On May 6th Mercury, planet of the mind and communication, enters Taurus until May 21st. Simple Taurus feels strong and sturdy with attention to one thing at a time. There is a lot of Taurus energy in the next month, especially as Uranus recently entered Taurus in March to begin its 7 year transit. This is a potent New Moon to set intentions of what you'd like to build and add material to for the next 7 years. Uranus is shaking things up in Taurus' realm, and especially whichever house Taurus lies in in your chart. How can you embody what you are feeding? 

May 15th marks Venus (planet of loving and connectivity) exiting Aries and beginning transit through Taurus (until June 8, 2019) and Mars (planet of doing things and the will) exiting Gemini and beginning transit through Cancer (until July 1, 2019). The ways we love and attract love are exiting a spirited force and coming into a slow suppleness. The ways we act and initiate movement are entering the zodiac sign of the home and how we became the person that we are. Further connecting us to our belongingness, roots, safety, and security. Transparency and honesty are very powerful in this domain.

Taurus New Moon May 4, 2019 MycoAstrological Associations:

1) Huitlacoche (Ustilago maydis): nourishment, ancient wisdom, tradition, habitat, embodiment, embracing change, attention, life generation
MycoAstrological Correspondences: Planet: Saturn; Secondary Planet: Venus; Day: Saturday; Main Organ: Spleen; 2nd Organ: Bone/Joint; System: Skeletal/Structural; Tissue: Bones; Action: Cold/Dry

2) Wood Ear (Auricularia auricula): auditory hallucinations, silence, inner voice, doors of perception, listening, tinnitus, stillness, autism spectrum disorder, verbal communication

MycoAstrological Correspondences: Planet: Moon; Secondary Planet: Mars; Day: Monday; Main Organ: Brain; 2nd Organ: Stomach; System: Nervous; Tissue: Marrow; Action: Cold/Moist

This is a potent time to be reminded of and to visualize our roots, or the micorrhizosphere, the area in the soil in which the mycelium and roots connect, thereby extending the reach of the roots and allowing for greater nutrition intake, resiliency, and strength. 

Taurus is old earth. Listen to the wisdom of your elders and your roots.

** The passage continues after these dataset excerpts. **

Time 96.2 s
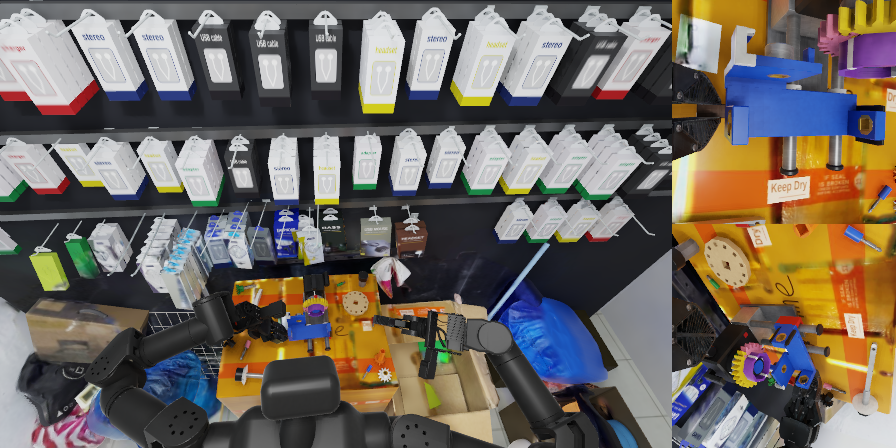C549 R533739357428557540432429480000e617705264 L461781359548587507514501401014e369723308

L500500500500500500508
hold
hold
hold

Are fungi our oldest relatives? Our fungi our oldest earth-bound relatives? Did they travel to us from another galaxy? Did we travel to us from another galaxy? We are home, here in sensual embodiment as well as all of the other planes of existence. Taurus reminds us of the forms we take on our physical coexistence with earth. 

Taurus ingests, slowly grazing the fields and building up sustenance for the next day. What are you ingesting, in all facets? What are you digesting and letting weave through your body? Taurus is earth-centered healing and thriving, flourishing at its best. Taurus is impassioned and intoxicated by love, life, and pleasure. Taurus is inspired by sensuality, in other words it gives breath to form. How does the medicine make a story out of you? Out of your imprint on earth? How are you in relation to your medicines? And, what are you decomposing? 

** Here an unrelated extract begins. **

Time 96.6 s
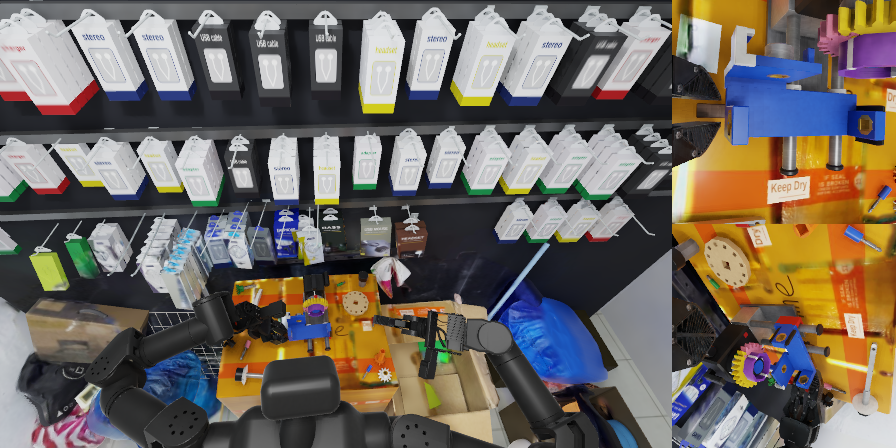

Taurus is simply one side of the axis it sits on -- of the Taurus/Scorpio polarity and also understood as houses 2 and 8. The zodiac signs of life and death, of simpleness and complexity. Taurus invites us to embody our senses and to live fully and pleasurably, to slow things down enough so we are able to listen and tune into our embodiment, because often it isn't easy and might not seem so simple. While we meditate on our New Moon intentions of how we want to sustain our forms and how we want to enjoy life, we are also receiving an infinite invitation to ponder the abyss of death. The release. The complexity of decomposition and transformation. Feel things get warm and also feel the sun move behind the clouds of a springtime rainstorm moving through the atmosphere -- feel things get cold.

Taurus reminds us we are all magicians of Life. Brewers of the stew.  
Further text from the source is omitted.